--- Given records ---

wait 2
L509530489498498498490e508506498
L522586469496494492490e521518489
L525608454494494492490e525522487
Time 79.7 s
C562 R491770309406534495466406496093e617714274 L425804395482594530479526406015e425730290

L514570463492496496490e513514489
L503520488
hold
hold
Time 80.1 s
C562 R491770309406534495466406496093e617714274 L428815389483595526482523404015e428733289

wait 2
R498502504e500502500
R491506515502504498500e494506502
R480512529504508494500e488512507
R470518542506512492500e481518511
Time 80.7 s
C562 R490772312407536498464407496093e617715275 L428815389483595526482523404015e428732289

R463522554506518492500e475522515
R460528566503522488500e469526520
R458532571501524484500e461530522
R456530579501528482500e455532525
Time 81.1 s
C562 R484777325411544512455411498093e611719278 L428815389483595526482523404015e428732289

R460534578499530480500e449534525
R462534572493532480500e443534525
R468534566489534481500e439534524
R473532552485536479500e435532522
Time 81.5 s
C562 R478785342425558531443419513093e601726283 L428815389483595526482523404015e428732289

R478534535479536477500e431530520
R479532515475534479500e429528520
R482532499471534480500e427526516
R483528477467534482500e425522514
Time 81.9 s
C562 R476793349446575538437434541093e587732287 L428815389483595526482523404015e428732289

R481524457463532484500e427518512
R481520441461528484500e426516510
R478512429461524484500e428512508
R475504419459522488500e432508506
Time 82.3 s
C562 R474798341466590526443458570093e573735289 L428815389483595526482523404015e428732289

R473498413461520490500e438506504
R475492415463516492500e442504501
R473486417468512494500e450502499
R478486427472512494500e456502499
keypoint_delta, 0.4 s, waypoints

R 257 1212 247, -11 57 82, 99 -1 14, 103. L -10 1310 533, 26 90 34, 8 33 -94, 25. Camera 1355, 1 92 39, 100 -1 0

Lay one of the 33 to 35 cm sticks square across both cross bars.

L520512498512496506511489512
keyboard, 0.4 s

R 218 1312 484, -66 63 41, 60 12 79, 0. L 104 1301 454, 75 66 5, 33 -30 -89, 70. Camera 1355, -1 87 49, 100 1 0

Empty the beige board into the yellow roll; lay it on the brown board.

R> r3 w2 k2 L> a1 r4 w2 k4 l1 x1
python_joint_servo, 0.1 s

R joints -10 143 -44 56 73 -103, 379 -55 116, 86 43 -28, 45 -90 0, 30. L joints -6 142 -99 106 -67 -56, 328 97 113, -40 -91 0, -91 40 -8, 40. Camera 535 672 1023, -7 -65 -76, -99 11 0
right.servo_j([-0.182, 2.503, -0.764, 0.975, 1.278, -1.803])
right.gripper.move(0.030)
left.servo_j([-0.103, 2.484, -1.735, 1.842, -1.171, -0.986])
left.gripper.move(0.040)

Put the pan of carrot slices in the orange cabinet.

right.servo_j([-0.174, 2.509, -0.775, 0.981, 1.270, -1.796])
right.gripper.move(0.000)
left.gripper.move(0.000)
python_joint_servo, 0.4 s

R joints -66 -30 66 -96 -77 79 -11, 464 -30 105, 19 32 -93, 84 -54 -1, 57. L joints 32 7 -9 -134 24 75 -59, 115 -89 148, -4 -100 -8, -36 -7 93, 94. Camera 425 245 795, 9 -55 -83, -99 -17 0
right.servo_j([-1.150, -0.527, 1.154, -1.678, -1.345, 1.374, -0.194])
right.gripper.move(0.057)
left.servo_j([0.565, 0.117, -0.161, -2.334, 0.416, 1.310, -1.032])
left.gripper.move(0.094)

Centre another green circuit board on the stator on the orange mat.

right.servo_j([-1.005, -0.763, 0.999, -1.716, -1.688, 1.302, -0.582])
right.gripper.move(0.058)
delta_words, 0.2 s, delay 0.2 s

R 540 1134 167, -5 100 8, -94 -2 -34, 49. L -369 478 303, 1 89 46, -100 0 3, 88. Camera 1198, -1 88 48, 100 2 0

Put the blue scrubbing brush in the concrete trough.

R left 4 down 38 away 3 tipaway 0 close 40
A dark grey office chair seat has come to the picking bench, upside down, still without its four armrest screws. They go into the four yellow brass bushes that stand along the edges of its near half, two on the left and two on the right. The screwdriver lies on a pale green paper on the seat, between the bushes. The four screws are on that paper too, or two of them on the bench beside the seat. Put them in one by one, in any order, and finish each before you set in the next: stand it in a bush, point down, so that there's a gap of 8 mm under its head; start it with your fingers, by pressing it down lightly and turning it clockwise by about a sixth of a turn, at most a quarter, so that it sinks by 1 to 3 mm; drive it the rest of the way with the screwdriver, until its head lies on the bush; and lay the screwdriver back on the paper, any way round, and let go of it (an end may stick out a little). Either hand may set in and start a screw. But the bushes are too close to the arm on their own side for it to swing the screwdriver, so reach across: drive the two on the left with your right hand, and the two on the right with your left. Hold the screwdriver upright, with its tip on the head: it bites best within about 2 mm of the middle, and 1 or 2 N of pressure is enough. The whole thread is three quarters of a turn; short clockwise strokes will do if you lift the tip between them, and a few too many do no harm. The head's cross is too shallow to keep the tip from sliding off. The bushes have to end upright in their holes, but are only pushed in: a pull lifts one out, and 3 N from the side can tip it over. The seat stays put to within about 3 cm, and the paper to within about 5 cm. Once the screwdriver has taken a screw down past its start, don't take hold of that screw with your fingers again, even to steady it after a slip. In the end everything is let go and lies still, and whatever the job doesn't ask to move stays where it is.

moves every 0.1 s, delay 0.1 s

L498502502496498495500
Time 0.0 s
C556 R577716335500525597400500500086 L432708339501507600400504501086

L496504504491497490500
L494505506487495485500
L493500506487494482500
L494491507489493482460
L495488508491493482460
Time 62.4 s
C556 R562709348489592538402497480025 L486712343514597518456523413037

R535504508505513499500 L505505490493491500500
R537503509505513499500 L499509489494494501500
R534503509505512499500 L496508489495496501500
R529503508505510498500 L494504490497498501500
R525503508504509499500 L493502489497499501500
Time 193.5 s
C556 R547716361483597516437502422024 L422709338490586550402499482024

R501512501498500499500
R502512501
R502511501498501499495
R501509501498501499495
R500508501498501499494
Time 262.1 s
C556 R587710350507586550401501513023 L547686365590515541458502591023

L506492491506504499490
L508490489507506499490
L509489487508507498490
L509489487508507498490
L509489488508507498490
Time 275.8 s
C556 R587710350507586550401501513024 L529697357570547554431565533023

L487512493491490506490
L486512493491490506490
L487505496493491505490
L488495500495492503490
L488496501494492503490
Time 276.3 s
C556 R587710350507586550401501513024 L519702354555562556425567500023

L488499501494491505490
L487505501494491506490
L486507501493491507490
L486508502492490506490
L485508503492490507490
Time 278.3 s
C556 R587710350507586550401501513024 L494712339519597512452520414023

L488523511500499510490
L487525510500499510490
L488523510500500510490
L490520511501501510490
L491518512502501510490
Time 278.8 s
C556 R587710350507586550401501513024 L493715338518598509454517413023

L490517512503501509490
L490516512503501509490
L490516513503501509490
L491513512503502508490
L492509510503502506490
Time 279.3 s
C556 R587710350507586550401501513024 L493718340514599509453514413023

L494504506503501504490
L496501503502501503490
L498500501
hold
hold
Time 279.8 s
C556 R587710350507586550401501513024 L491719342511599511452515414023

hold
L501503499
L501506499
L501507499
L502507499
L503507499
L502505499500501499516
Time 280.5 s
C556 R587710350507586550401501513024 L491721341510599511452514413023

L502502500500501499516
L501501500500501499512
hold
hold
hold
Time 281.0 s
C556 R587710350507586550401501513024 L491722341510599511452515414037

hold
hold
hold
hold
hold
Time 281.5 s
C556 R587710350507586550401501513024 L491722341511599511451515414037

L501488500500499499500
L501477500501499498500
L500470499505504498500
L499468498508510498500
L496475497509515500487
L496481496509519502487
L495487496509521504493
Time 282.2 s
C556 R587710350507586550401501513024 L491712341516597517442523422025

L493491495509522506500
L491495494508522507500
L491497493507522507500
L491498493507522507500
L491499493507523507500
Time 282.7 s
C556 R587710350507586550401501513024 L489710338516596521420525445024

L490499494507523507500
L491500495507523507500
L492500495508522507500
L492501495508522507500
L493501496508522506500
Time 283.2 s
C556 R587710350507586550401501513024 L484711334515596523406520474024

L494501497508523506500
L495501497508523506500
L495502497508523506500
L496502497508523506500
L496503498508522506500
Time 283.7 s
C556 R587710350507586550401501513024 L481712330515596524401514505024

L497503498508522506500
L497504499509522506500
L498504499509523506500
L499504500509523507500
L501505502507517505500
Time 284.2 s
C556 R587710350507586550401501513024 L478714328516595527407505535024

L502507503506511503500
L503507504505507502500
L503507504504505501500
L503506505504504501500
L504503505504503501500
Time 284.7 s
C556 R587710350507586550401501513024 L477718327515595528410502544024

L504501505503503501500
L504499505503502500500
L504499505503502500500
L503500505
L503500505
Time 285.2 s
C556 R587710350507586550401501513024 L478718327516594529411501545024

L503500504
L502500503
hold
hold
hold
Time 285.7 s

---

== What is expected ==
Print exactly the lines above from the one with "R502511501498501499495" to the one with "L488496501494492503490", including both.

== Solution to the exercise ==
R502511501498501499495
R501509501498501499495
R500508501498501499494
Time 262.1 s
C556 R587710350507586550401501513023 L547686365590515541458502591023

L506492491506504499490
L508490489507506499490
L509489487508507498490
L509489487508507498490
L509489488508507498490
Time 275.8 s
C556 R587710350507586550401501513024 L529697357570547554431565533023

L487512493491490506490
L486512493491490506490
L487505496493491505490
L488495500495492503490
L488496501494492503490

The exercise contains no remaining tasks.